T: Also, another weird one, wild card. I’m not sure why you would do this. I was writing an article years ago, the Alternatives to Vodka in Your Bloody Mary. I whipped up a batch and we basically tried everything off the shelf just basically to see if it worked. Cognac. I don’t know why you would, but I can confirm that it works. Maybe just try it once to give that a go but it actually does work as an ingredient. Anyway, moving swiftly on from that heresy. Can you now talk us through the preparation here, including specs for what you would feel would be the ideal, the perfect Bloody Mary? You mentioned the roll shake there. Can you talk us through this as if you’re making that drink for us today?

ET: What I’ll do is I’ll give you the basic spice mix I used to make it at Jones. This, you would put in a Mason jar and you could keep this in your fridge. That way if you invited me over for a football game tomorrow, we can make two or three, but you can keep this spice mix in your fridge for weeks if not longer. Then this is also to me a good base for if you want to go crazier, spicy, or add some more crazy things, go ahead. This is a very solid base. This obviously does not include the infused vodka that we were using, but it’s a nice base for a Bloody Mary. In that said Mason jar or some type of glass. Six ounces Dirty Sue, premium olive juice, four flat teaspoons of black pepper. By flat, you just take your teaspoon and then take a flat service and go over the spoon. It’s not like there’s no top on it. You’re only getting the actual teaspoon. Three flat teaspoons of celery salt, three flat teaspoons of Lowes seasoned salt, six flat teaspoons of horseradish. I use usually a hot horseradish. Brands, this varies from state to state to state, but definitely use a prepared horseradish, not the creamy sauce. Three ounces of Worcestershire sauce, ounce and a half of Tabasco. The great thing about this, you got in the Mason jar, obviously, shake it every time you’re going to make a drink.

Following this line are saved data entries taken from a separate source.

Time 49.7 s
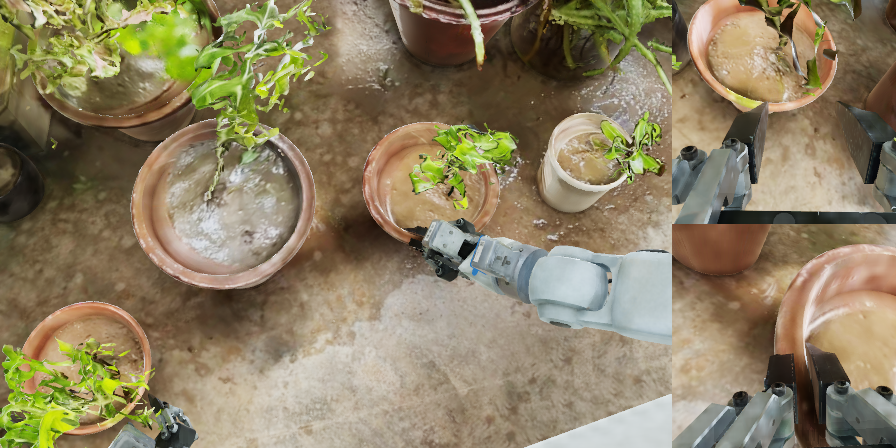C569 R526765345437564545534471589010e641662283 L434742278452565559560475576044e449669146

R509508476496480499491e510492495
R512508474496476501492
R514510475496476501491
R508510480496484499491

This will settle and all of the dry ingredients will settle and if you pour, you’re going to miss a lot of the fun. Definitely shake. I would use a half-ounce of this spice mix in a glass, fill it with ice, and then about three to three and a half ounces of tomato juice, and 100 percent use squeezed lemon. I don’t put it in the mix because I feel like it just won’t last. Definitely you want a squeeze of lemon in this mix before you do your roll shake, where you’re going to take this drink with the ice, with all the ingredients, the vodka, ounce and half of vodka. Half-ounce of your spice mix, ounce and a half of vodka, three to three and a half ounces of tomato juice, and then pour that into a pint glass and then pour it back into your Collins glass. Then garnish however you see fit.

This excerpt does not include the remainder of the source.